Can other, independent evidence be brought to bear on this question? Analyses of preferred habitat associations produce highly variable results (13, 14) and are thus not very helpful to address the question. Microwear texture analysis on P. boisei specimens are reported to show similar complexity profiles—and dissimilar directionality profiles—as T. oswaldi (6), suggesting that the mechanical properties were similar despite differing directionality imposed by tooth morphology. However, similar complexity profiles, and indeed steep macrowear profiles, in P. boisei could just as easily reflect repetitive forceful chewing of fibrous sedge culms and rhizomes. One of the problems faced by methods that investigate wear fabrics is the requirement for appropriate comparative models among primates. Yet, in the case of P. boisei, there are none, bar perhaps Theropithecus.

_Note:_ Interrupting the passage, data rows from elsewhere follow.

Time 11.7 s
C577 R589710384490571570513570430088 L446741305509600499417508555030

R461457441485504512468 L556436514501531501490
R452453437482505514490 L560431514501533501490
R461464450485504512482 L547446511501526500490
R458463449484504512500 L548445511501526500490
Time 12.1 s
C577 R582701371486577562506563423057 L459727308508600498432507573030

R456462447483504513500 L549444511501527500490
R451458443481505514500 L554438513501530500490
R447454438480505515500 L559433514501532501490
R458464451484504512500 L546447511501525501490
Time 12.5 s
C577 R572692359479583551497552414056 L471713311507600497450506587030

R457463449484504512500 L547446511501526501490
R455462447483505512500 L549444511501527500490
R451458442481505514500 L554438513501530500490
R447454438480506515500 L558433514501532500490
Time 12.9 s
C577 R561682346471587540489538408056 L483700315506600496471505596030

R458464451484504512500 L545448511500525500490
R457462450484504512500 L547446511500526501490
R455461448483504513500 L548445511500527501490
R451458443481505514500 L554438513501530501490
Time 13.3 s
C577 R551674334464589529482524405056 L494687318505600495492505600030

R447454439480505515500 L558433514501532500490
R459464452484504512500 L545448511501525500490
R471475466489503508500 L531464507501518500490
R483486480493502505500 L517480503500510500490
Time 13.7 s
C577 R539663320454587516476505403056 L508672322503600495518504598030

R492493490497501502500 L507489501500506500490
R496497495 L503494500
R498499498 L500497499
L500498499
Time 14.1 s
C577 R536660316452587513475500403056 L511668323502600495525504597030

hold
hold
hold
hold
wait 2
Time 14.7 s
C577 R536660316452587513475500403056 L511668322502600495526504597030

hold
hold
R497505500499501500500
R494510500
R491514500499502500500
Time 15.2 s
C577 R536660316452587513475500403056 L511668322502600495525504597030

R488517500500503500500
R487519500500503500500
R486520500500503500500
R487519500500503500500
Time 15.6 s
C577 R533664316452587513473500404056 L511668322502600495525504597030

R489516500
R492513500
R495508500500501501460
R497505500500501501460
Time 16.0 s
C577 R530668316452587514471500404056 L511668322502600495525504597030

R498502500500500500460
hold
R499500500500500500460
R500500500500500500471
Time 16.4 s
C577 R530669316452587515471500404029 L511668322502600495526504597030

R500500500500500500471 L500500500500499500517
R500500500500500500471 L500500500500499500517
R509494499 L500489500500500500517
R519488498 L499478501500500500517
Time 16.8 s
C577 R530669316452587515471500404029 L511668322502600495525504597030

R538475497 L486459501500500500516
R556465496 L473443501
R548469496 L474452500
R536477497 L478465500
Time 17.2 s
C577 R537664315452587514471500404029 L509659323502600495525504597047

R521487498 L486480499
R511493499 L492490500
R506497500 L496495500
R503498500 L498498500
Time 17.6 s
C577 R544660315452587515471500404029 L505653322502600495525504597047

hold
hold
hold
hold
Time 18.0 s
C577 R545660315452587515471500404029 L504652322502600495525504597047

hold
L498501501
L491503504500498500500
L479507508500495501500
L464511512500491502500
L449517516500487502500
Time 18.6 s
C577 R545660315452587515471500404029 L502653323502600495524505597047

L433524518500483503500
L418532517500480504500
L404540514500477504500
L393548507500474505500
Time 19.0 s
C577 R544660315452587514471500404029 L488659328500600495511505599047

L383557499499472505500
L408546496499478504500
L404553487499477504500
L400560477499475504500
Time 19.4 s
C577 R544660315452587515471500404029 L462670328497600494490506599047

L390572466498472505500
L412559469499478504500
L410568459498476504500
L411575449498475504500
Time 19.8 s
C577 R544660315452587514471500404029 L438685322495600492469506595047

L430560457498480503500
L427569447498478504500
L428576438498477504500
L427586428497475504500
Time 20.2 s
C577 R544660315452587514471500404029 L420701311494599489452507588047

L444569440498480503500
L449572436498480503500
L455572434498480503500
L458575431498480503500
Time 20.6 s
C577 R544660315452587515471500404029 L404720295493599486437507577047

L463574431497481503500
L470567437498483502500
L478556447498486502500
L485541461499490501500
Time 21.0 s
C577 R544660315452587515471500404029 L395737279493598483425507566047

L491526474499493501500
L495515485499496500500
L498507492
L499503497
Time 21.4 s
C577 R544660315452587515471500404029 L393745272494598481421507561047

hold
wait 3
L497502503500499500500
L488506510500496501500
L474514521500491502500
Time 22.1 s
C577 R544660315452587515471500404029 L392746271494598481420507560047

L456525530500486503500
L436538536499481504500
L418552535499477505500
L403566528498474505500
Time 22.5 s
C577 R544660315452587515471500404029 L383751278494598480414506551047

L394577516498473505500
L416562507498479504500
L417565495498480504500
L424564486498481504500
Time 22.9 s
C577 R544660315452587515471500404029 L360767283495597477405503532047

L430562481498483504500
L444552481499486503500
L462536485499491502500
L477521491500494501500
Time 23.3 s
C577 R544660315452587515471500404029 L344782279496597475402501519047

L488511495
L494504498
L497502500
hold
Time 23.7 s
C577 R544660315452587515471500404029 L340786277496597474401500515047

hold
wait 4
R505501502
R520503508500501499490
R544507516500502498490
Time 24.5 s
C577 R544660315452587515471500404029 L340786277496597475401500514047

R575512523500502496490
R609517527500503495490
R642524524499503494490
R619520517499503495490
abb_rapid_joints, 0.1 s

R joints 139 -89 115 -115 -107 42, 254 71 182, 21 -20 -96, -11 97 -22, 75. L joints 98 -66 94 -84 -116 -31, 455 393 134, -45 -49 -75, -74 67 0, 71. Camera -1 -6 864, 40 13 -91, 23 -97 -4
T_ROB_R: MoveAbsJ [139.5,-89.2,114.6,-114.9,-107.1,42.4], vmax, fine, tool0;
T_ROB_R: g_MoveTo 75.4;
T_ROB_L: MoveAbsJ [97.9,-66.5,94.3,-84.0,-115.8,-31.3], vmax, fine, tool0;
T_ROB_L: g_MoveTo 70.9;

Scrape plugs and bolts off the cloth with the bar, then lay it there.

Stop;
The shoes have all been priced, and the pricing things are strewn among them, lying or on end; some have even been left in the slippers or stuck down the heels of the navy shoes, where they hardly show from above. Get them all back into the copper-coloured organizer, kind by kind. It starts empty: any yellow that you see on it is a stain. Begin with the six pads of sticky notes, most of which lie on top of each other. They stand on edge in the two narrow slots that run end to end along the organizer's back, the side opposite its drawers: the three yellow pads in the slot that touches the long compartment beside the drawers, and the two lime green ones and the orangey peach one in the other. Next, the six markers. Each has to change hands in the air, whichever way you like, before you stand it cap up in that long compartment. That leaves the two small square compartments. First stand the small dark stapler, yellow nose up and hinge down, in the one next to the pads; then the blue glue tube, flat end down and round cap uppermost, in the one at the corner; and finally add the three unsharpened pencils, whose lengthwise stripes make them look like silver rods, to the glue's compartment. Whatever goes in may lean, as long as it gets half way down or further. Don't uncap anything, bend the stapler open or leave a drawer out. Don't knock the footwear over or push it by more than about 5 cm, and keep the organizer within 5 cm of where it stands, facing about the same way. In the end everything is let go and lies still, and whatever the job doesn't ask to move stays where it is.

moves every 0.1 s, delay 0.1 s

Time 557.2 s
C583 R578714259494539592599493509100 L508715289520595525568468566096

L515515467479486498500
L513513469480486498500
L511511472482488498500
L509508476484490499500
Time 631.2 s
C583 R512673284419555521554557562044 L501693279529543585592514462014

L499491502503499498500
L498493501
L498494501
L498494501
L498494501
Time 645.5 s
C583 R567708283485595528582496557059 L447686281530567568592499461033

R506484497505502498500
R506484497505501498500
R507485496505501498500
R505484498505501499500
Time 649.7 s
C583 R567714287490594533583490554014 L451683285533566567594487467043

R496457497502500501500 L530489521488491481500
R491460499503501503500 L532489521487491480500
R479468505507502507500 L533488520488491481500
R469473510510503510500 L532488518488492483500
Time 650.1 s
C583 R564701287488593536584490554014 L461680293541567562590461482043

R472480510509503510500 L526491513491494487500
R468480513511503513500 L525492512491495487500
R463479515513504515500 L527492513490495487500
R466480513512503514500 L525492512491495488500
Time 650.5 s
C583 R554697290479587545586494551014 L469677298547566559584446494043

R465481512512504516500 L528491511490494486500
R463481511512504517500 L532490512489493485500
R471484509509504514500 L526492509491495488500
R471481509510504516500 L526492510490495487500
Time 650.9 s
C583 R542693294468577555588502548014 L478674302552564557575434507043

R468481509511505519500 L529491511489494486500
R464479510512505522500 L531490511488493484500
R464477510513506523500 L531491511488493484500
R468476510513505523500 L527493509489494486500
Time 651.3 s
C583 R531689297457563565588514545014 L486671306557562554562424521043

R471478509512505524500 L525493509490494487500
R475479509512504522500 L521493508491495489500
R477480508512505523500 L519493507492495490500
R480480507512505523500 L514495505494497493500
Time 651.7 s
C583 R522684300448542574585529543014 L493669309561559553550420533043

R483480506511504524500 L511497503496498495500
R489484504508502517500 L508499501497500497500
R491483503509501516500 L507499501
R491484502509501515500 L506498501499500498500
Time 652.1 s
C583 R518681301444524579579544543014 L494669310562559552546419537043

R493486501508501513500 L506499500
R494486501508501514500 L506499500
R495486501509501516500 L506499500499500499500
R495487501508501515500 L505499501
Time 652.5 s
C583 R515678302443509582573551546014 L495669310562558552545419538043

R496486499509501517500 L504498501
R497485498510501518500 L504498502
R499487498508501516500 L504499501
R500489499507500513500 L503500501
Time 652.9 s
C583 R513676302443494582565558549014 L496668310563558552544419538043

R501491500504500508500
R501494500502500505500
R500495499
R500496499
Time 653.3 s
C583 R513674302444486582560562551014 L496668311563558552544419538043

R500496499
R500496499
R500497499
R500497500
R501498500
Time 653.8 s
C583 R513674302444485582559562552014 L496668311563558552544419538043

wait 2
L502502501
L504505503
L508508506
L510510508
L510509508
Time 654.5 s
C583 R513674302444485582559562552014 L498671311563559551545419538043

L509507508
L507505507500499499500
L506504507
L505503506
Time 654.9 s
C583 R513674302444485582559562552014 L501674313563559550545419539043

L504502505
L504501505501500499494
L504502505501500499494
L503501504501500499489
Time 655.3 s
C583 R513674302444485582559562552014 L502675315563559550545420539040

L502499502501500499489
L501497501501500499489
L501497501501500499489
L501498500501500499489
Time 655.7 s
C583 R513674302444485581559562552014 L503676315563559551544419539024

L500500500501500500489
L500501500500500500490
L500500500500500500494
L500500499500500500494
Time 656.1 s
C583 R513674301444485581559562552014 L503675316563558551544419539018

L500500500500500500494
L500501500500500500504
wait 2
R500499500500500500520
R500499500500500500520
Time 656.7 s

One other clue may reside in the enamel oxygen isotope (δ¹⁸O) composition. The δ¹⁸O values reported for P. boisei are low (−1.3 ± 1.3‰) compared with all other fauna except the hippopotamus (4). The authors suggest that this observation indicates high water dependency for P. boisei, which is almost certainly the case. However, these values are lower than those of the other obligate-drinking, grass-eating animals, such as the suids and equids (figure 2 in ref. 4). The low δ¹⁸O values universally observed in hippopotamus are linked to a combination of several factors: in addition to their requirements for copious amounts of drinking water, their semiaquatic lifestyle regulates body temperature without loss of water vapor, and nocturnal feeding means that internal water in their plant foods has relatively low δ¹⁸O values (15). It could be speculated that the low P. boisei δ¹⁸O values indicate more than just a requirement for drinking water; might their preferred plant foods have low values too? If that is the case, sedges would best fit the profile, as they are not subject to the same pressures of evapotranspiration as purely terrestrial plants. However, at present, we lack supporting evidence, as there are no published δ¹⁸O values for sedges, or sedge-consumers, and little information on the precise distribution of C₄ sedges in East African wetlands. We also lack δ¹⁸O and δ¹³C data for East African T. oswaldi, to provide a helpful terrestrial C₄ grass forager primate comparison for P. boisei. These gaps require further research.

What Are the Implications for P. boisei and P. robustus Monophyly?

Both stable carbon isotope and microwear data have shown that the diets of P. boisei in East Africa and P. robustus in South Africa are fundamentally different despite the apparent similarities in their craniofacial morphology. This result alone suggests that we should be more cautious in transferring observations between the two forms and look more carefully at the differences. There are no obvious external explanations for the stark difference in diet, and indeed δ¹³C values for early Homo in Swartkrans (16) and Olduvai (7) remain broadly similar. Cerling et al. (4) suggest an adaptive divergence in which P. boisei focuses on C₄ grasses and/or sedges whereas P. robustus continues to follow a more traditional hominoid mixed diet expanded to include some C₄ resources. This explanation is less than satisfactory given the timing. P. boisei sensu stricto possesses more derived morphological features than P. robustus, and yet appears earlier in East Africa (14). That would imply that the form with the more derived set of dentognathic features evolved before the less derived form, which makes little evolutionary sense. The important question, now given added impetus by the demonstration of the distinct dietary ecologies, is whether the two forms evolved from a common ancestor or independently in the two regions. Certainly there are suitable candidates for precursors in both regions—Paranthropus aethiopicus in East Africa and Australopithecus africanus in South Africa. Independent origins would constitute, as noted by Wood and Constantino (ref. 14, p. 118), “a striking case of homoplasy with both lineages exhibiting a morphological trend towards masticatory hypertrophy and extreme postcanine megadontia,” and further, all in the absence of close similarity in dietary ecology.

Certainly the new isotope data for P. boisei has unleashed many intriguing questions and raised new avenues for future research. That is the way it should be!